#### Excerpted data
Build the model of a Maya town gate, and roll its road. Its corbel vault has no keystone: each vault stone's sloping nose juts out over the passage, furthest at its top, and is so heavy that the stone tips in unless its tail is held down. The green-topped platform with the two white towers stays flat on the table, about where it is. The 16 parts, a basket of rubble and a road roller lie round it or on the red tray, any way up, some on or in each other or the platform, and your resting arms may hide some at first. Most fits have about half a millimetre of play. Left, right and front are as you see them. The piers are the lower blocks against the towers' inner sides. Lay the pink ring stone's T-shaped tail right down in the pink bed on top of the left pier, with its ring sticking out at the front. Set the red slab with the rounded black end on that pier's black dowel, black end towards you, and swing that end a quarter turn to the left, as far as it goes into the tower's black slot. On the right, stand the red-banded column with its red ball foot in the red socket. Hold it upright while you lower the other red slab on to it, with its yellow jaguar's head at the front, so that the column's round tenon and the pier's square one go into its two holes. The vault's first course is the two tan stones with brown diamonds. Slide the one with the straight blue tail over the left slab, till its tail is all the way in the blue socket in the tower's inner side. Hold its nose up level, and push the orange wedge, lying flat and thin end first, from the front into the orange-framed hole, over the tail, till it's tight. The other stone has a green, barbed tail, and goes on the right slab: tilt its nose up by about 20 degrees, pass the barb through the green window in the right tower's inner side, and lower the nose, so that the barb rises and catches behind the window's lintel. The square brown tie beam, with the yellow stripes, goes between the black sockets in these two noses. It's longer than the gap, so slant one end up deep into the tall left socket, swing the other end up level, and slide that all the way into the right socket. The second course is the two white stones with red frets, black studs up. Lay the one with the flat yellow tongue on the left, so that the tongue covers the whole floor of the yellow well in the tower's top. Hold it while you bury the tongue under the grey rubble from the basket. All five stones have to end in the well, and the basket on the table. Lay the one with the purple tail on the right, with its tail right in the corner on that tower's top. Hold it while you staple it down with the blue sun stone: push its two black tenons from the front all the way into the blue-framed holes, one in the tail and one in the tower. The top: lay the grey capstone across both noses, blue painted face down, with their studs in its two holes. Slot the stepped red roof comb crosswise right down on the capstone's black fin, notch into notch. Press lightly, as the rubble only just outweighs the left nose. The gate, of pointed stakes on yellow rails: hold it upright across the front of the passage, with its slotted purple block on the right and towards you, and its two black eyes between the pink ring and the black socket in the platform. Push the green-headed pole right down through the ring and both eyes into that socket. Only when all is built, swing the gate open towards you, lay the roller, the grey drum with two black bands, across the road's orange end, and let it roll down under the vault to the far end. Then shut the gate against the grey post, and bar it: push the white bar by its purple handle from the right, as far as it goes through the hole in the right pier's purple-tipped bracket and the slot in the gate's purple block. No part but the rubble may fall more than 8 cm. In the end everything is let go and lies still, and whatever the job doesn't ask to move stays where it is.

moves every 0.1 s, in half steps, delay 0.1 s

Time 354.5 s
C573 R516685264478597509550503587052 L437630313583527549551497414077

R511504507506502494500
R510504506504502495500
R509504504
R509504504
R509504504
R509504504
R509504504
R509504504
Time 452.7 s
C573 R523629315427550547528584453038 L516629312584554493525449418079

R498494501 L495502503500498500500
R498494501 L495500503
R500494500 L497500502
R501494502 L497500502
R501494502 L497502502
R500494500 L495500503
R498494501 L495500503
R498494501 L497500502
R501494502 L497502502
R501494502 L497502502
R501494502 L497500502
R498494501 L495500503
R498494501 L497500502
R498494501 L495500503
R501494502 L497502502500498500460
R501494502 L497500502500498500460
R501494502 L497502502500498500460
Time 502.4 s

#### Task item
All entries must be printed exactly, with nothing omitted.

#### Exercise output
Build the model of a Maya town gate, and roll its road. Its corbel vault has no keystone: each vault stone's sloping nose juts out over the passage, furthest at its top, and is so heavy that the stone tips in unless its tail is held down. The green-topped platform with the two white towers stays flat on the table, about where it is. The 16 parts, a basket of rubble and a road roller lie round it or on the red tray, any way up, some on or in each other or the platform, and your resting arms may hide some at first. Most fits have about half a millimetre of play. Left, right and front are as you see them. The piers are the lower blocks against the towers' inner sides. Lay the pink ring stone's T-shaped tail right down in the pink bed on top of the left pier, with its ring sticking out at the front. Set the red slab with the rounded black end on that pier's black dowel, black end towards you, and swing that end a quarter turn to the left, as far as it goes into the tower's black slot. On the right, stand the red-banded column with its red ball foot in the red socket. Hold it upright while you lower the other red slab on to it, with its yellow jaguar's head at the front, so that the column's round tenon and the pier's square one go into its two holes. The vault's first course is the two tan stones with brown diamonds. Slide the one with the straight blue tail over the left slab, till its tail is all the way in the blue socket in the tower's inner side. Hold its nose up level, and push the orange wedge, lying flat and thin end first, from the front into the orange-framed hole, over the tail, till it's tight. The other stone has a green, barbed tail, and goes on the right slab: tilt its nose up by about 20 degrees, pass the barb through the green window in the right tower's inner side, and lower the nose, so that the barb rises and catches behind the window's lintel. The square brown tie beam, with the yellow stripes, goes between the black sockets in these two noses. It's longer than the gap, so slant one end up deep into the tall left socket, swing the other end up level, and slide that all the way into the right socket. The second course is the two white stones with red frets, black studs up. Lay the one with the flat yellow tongue on the left, so that the tongue covers the whole floor of the yellow well in the tower's top. Hold it while you bury the tongue under the grey rubble from the basket. All five stones have to end in the well, and the basket on the table. Lay the one with the purple tail on the right, with its tail right in the corner on that tower's top. Hold it while you staple it down with the blue sun stone: push its two black tenons from the front all the way into the blue-framed holes, one in the tail and one in the tower. The top: lay the grey capstone across both noses, blue painted face down, with their studs in its two holes. Slot the stepped red roof comb crosswise right down on the capstone's black fin, notch into notch. Press lightly, as the rubble only just outweighs the left nose. The gate, of pointed stakes on yellow rails: hold it upright across the front of the passage, with its slotted purple block on the right and towards you, and its two black eyes between the pink ring and the black socket in the platform. Push the green-headed pole right down through the ring and both eyes into that socket. Only when all is built, swing the gate open towards you, lay the roller, the grey drum with two black bands, across the road's orange end, and let it roll down under the vault to the far end. Then shut the gate against the grey post, and bar it: push the white bar by its purple handle from the right, as far as it goes through the hole in the right pier's purple-tipped bracket and the slot in the gate's purple block. No part but the rubble may fall more than 8 cm. In the end everything is let go and lies still, and whatever the job doesn't ask to move stays where it is.

moves every 0.1 s, in half steps, delay 0.1 s

Time 354.5 s
C573 R516685264478597509550503587052 L437630313583527549551497414077

R511504507506502494500
R510504506504502495500
R509504504
R509504504
R509504504
R509504504
R509504504
R509504504
Time 452.7 s
C573 R523629315427550547528584453038 L516629312584554493525449418079

R498494501 L495502503500498500500
R498494501 L495500503
R500494500 L497500502
R501494502 L497500502
R501494502 L497502502
R500494500 L495500503
R498494501 L495500503
R498494501 L497500502
R501494502 L497502502
R501494502 L497502502
R501494502 L497500502
R498494501 L495500503
R498494501 L497500502
R498494501 L495500503
R501494502 L497502502500498500460
R501494502 L497500502500498500460
R501494502 L497502502500498500460
Time 502.4 s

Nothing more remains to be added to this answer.